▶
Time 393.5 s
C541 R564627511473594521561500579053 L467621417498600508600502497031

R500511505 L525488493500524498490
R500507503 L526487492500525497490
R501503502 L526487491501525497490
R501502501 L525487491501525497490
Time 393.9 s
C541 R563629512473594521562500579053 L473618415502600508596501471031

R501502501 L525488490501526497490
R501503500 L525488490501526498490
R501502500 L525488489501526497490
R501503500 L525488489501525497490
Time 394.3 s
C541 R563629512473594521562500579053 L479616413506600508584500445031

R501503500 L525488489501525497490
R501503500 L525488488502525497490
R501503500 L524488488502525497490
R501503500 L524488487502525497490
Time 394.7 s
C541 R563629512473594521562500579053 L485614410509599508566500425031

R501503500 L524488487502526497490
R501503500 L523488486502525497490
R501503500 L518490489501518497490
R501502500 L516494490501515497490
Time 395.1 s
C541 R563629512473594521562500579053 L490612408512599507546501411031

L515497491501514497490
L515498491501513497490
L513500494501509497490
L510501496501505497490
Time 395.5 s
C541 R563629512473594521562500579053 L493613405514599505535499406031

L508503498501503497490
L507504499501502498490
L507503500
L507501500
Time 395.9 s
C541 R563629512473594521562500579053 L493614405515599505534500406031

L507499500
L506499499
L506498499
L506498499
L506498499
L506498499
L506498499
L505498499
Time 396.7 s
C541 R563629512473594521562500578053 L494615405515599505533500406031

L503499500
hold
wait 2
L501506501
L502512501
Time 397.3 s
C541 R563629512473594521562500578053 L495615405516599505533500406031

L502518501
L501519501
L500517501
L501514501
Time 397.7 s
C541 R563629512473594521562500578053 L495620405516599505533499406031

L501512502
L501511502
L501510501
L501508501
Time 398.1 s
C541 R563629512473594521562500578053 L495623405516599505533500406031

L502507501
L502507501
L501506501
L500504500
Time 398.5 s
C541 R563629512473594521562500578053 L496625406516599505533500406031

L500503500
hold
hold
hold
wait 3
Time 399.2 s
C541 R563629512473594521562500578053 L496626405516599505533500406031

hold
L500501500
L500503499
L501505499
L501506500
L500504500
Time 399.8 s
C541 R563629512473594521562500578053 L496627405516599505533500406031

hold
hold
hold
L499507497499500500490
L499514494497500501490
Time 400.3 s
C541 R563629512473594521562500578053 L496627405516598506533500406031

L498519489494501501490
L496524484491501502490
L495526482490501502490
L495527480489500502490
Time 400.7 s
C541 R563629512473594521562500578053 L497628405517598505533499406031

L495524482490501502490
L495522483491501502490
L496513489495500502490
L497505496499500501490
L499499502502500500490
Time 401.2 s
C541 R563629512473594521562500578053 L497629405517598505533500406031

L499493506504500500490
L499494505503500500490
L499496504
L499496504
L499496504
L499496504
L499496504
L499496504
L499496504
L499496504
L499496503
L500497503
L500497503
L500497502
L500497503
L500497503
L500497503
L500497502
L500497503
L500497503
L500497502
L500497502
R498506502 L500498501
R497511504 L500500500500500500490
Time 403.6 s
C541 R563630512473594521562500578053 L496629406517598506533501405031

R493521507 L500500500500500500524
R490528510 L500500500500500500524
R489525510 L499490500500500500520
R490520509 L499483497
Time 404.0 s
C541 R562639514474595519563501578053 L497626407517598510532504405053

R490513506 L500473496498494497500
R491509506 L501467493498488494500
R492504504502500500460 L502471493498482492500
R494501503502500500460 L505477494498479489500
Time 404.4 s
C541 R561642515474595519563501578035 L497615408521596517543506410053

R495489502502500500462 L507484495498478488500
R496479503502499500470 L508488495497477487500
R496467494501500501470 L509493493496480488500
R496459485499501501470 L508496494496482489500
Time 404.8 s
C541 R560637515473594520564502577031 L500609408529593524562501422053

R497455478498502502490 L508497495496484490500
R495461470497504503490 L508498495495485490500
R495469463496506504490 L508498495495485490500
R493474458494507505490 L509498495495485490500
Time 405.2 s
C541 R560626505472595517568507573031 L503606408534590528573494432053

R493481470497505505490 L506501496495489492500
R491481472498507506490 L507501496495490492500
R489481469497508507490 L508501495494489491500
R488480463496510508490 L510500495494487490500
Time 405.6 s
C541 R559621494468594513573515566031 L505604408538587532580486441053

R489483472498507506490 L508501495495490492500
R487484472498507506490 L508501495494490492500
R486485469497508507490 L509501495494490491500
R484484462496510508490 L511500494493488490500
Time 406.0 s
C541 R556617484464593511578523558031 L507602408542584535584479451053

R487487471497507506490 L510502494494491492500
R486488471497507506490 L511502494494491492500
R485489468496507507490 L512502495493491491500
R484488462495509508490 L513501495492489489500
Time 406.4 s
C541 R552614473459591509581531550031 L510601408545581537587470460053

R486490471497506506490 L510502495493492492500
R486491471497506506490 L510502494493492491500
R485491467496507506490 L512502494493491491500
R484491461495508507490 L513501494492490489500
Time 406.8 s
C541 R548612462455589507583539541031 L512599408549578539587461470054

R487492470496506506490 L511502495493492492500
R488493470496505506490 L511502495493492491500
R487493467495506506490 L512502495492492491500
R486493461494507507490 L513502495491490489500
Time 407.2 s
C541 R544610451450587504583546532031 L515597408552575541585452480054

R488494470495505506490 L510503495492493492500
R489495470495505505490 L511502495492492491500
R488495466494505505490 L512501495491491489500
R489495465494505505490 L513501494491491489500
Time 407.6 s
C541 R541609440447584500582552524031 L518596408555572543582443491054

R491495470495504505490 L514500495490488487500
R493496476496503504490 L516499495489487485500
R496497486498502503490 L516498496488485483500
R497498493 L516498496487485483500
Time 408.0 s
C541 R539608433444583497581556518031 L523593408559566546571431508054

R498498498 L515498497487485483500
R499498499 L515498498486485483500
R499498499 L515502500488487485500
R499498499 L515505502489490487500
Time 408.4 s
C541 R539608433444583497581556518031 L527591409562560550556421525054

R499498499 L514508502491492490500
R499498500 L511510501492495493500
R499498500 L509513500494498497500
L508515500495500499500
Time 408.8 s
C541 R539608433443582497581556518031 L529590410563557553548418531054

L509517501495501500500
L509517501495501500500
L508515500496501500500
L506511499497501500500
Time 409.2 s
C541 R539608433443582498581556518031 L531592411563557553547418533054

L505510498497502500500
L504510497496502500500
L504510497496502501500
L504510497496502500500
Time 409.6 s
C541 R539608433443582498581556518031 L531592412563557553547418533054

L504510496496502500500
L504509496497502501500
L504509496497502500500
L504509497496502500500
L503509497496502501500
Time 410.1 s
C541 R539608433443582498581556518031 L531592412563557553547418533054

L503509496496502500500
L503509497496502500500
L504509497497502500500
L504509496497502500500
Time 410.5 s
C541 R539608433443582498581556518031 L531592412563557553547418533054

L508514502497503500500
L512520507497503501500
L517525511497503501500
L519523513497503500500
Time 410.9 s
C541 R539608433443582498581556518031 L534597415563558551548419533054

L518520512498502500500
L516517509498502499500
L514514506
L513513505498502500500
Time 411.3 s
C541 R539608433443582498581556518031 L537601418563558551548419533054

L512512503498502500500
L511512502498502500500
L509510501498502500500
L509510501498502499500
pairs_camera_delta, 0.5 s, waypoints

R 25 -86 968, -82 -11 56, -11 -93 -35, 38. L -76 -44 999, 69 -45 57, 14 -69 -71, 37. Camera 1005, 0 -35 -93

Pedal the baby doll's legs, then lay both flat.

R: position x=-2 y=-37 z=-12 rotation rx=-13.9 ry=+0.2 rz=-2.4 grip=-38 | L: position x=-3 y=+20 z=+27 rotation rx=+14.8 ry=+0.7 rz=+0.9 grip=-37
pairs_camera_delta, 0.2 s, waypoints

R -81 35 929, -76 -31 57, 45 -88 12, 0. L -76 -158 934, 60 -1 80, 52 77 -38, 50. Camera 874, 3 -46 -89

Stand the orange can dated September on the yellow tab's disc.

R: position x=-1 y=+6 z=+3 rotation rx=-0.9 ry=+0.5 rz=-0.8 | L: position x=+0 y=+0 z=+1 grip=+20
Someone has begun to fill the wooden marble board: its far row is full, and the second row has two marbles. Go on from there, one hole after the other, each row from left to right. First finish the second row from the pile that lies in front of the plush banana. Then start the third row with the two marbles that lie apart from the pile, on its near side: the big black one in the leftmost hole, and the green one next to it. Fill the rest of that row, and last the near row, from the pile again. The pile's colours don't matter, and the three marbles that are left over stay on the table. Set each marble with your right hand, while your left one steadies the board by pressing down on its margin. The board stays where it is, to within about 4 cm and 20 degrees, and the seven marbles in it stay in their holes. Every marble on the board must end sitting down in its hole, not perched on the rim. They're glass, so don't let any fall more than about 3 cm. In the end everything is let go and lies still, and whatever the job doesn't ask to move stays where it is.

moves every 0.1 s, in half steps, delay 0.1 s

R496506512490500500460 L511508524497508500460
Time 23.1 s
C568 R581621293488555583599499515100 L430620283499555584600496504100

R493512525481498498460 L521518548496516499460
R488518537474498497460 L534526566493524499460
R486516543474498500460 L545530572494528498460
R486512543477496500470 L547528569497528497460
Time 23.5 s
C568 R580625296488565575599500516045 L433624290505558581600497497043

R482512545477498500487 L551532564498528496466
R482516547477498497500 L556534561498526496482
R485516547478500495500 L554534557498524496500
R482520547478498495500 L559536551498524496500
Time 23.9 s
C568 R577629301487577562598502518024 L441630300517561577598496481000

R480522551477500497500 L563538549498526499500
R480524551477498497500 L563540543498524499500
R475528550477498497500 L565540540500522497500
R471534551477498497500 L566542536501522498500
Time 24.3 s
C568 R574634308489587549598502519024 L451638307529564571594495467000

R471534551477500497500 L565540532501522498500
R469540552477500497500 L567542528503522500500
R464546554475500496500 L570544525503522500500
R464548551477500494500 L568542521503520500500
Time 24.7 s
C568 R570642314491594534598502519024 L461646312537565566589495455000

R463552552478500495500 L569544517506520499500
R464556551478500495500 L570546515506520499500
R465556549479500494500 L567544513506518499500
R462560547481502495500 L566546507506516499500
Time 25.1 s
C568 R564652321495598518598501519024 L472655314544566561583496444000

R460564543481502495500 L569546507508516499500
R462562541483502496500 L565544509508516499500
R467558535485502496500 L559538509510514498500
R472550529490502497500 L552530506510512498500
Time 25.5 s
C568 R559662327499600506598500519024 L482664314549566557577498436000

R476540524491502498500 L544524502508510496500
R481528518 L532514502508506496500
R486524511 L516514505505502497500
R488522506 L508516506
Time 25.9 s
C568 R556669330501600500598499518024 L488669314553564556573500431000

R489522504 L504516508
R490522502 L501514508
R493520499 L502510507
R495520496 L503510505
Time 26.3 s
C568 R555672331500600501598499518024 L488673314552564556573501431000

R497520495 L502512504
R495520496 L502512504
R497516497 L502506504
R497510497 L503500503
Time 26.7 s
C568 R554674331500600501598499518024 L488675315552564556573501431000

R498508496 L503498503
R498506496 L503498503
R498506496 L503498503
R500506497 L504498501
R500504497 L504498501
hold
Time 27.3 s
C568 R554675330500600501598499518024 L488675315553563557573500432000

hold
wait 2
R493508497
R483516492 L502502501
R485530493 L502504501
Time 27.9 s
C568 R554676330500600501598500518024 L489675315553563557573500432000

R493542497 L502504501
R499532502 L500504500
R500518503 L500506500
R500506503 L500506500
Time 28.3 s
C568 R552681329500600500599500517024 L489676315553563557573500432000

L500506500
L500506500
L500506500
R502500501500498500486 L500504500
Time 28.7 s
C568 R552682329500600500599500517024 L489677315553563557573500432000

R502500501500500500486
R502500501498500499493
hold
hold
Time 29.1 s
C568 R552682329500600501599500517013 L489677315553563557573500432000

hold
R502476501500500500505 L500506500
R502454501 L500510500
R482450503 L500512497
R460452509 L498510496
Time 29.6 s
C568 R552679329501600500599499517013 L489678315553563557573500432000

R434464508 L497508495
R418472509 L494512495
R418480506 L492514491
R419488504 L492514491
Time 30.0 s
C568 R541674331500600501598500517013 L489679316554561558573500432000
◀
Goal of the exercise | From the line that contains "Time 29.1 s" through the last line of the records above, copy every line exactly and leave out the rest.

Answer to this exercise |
Time 29.1 s
C568 R552682329500600501599500517013 L489677315553563557573500432000

hold
R502476501500500500505 L500506500
R502454501 L500510500
R482450503 L500512497
R460452509 L498510496
Time 29.6 s
C568 R552679329501600500599499517013 L489678315553563557573500432000

R434464508 L497508495
R418472509 L494512495
R418480506 L492514491
R419488504 L492514491
Time 30.0 s
C568 R541674331500600501598500517013 L489679316554561558573500432000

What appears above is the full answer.